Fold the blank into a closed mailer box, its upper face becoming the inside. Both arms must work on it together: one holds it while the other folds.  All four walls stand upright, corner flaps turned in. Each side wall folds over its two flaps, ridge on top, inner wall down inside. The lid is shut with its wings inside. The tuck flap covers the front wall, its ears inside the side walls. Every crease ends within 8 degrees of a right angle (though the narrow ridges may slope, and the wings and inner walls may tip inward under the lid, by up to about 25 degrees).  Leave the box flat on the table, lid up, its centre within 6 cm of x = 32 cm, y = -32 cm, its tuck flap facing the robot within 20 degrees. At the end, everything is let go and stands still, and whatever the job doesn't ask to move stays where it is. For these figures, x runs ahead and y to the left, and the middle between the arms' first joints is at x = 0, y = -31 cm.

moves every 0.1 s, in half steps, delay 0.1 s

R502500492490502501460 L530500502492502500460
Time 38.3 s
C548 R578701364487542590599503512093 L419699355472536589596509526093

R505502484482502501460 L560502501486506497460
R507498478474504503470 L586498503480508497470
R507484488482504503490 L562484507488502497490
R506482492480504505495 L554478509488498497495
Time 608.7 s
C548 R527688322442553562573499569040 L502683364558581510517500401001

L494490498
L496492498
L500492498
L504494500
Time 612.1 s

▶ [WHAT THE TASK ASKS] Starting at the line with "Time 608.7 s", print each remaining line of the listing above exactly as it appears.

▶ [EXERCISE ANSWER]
Time 608.7 s
C548 R527688322442553562573499569040 L502683364558581510517500401001

L494490498
L496492498
L500492498
L504494500
Time 612.1 s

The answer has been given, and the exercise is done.